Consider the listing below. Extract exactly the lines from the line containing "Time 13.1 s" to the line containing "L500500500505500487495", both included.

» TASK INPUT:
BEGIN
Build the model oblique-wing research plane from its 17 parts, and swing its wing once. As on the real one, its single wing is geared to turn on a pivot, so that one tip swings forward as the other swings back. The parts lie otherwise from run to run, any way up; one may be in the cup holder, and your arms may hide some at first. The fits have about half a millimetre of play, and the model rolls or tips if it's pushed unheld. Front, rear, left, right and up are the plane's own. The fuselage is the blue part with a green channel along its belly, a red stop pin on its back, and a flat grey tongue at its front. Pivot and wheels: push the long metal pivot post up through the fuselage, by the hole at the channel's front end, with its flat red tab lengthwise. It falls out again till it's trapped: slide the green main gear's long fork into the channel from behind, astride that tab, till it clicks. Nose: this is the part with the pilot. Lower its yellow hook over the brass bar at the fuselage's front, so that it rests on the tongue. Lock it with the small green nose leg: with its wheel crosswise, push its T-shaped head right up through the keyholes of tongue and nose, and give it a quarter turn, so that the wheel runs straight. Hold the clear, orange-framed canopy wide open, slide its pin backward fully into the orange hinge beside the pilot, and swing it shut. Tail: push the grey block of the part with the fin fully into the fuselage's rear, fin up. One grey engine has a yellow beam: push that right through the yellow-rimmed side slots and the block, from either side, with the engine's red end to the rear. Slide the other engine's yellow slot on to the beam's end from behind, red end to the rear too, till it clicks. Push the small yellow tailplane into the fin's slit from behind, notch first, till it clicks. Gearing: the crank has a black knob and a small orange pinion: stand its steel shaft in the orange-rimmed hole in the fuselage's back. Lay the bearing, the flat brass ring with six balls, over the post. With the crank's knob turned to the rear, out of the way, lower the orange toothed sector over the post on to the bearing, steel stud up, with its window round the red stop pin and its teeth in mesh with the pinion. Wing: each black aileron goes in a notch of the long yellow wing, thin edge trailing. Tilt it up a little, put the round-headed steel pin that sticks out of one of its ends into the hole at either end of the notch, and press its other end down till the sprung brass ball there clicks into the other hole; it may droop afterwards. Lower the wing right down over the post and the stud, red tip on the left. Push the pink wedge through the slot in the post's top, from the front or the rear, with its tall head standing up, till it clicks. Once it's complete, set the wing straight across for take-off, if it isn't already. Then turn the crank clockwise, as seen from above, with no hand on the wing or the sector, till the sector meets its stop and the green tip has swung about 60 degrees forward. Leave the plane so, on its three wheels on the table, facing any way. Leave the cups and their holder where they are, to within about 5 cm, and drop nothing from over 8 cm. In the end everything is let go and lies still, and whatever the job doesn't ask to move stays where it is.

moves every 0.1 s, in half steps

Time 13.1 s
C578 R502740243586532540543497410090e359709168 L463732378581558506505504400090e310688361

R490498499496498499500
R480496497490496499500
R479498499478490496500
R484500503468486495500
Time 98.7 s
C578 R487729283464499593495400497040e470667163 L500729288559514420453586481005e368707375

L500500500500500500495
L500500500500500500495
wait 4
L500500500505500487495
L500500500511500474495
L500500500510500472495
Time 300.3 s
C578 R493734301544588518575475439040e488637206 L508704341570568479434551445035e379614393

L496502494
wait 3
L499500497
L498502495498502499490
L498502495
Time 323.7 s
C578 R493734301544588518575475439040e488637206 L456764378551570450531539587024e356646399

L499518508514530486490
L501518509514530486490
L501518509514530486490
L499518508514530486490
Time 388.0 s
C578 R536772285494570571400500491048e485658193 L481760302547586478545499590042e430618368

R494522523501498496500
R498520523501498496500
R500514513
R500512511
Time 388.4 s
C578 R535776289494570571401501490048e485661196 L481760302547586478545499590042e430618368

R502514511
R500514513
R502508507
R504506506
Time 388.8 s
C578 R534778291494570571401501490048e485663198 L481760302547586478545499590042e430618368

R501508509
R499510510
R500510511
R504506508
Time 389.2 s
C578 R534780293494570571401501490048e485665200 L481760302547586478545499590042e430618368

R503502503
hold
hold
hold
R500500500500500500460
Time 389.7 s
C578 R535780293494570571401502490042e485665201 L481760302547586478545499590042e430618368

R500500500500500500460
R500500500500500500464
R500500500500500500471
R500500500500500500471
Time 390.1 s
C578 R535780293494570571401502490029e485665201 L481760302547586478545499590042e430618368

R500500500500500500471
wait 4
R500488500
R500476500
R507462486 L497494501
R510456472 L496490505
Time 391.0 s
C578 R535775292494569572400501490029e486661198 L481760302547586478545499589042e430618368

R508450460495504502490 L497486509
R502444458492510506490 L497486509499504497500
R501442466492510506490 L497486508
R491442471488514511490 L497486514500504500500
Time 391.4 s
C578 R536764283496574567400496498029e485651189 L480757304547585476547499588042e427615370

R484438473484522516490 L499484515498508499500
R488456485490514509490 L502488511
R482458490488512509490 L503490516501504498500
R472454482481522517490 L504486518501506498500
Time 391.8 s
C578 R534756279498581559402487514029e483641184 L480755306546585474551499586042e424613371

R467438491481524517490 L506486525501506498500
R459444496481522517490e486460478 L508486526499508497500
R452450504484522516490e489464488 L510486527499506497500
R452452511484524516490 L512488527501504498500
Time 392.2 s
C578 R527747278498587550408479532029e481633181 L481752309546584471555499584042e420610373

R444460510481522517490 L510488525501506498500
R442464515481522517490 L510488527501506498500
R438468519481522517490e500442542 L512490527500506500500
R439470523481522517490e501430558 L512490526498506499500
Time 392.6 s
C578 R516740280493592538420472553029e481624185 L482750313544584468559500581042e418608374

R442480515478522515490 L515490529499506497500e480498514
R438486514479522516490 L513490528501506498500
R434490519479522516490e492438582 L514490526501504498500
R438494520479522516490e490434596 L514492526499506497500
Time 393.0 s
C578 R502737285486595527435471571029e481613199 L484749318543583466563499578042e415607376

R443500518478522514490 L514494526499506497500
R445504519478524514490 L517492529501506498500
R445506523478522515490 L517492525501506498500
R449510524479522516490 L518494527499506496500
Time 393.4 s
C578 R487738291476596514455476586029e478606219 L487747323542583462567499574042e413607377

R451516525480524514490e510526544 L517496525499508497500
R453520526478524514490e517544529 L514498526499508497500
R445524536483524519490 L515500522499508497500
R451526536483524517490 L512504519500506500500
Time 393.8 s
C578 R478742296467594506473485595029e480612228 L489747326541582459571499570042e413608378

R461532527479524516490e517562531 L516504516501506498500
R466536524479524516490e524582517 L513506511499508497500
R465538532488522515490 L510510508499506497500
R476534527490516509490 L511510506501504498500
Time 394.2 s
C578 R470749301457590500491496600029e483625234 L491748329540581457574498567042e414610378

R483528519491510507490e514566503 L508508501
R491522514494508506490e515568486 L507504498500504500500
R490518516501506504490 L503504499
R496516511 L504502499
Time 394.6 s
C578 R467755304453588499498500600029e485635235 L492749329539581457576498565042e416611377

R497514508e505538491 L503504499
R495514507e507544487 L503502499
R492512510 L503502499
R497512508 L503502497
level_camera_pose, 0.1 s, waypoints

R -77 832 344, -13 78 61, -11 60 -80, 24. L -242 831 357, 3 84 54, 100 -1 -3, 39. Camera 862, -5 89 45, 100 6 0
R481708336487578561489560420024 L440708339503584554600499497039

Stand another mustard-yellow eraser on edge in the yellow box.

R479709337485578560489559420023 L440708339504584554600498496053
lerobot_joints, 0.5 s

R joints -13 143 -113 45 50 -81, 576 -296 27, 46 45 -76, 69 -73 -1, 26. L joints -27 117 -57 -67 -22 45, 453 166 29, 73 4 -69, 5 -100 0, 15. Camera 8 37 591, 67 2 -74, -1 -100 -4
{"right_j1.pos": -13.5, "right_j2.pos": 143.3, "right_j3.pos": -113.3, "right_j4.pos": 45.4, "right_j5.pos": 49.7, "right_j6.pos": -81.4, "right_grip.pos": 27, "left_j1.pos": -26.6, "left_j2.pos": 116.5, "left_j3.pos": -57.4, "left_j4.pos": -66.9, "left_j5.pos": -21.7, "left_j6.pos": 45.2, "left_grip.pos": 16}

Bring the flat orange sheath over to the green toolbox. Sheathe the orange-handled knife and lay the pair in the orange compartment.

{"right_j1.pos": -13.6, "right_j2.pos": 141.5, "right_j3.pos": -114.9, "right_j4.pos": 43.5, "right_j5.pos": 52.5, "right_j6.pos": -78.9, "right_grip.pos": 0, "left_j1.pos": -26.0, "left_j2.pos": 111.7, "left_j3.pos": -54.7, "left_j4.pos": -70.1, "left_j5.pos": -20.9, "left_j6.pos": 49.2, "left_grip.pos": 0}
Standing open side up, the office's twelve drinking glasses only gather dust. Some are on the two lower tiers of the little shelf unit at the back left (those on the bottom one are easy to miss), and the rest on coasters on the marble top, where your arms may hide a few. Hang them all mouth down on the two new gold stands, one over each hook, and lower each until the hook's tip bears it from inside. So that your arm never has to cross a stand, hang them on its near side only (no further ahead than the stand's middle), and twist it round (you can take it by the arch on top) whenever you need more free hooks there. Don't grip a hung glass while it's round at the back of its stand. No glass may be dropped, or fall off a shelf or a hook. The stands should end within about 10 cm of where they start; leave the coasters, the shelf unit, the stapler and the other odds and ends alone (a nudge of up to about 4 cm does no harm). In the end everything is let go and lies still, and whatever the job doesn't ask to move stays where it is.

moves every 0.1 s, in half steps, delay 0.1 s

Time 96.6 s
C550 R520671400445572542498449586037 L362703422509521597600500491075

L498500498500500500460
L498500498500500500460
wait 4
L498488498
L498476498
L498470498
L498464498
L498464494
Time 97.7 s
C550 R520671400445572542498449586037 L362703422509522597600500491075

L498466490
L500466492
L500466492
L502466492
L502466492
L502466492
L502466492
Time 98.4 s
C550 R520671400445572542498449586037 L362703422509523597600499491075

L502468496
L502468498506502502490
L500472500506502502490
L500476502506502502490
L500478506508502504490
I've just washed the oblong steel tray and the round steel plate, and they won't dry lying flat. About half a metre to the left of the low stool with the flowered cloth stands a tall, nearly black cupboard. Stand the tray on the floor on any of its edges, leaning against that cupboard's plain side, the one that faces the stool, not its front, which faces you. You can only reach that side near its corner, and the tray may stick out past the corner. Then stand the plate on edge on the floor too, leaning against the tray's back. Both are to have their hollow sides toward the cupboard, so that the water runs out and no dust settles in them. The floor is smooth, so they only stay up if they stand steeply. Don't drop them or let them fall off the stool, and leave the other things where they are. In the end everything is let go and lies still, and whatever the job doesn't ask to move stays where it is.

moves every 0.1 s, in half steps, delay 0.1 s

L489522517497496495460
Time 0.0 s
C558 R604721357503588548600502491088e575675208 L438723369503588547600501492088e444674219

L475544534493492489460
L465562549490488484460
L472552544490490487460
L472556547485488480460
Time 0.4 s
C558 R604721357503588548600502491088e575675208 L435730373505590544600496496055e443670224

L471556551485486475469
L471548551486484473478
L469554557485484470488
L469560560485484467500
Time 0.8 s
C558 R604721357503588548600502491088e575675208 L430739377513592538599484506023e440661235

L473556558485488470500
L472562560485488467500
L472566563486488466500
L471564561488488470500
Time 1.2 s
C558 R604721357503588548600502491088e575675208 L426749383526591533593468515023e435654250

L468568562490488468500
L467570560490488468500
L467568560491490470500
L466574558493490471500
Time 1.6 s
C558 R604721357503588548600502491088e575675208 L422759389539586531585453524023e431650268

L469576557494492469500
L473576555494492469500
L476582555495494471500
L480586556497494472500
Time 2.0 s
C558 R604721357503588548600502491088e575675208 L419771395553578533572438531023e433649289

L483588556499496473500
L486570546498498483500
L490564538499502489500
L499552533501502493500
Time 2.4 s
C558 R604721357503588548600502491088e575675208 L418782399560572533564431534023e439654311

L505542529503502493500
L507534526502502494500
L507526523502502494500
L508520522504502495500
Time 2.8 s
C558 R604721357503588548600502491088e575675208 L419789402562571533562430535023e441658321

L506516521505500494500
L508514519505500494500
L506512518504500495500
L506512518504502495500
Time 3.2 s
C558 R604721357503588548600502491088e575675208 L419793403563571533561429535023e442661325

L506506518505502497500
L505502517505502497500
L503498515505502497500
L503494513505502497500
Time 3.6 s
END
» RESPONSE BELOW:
Time 13.1 s
C578 R502740243586532540543497410090e359709168 L463732378581558506505504400090e310688361

R490498499496498499500
R480496497490496499500
R479498499478490496500
R484500503468486495500
Time 98.7 s
C578 R487729283464499593495400497040e470667163 L500729288559514420453586481005e368707375

L500500500500500500495
L500500500500500500495
wait 4
L500500500505500487495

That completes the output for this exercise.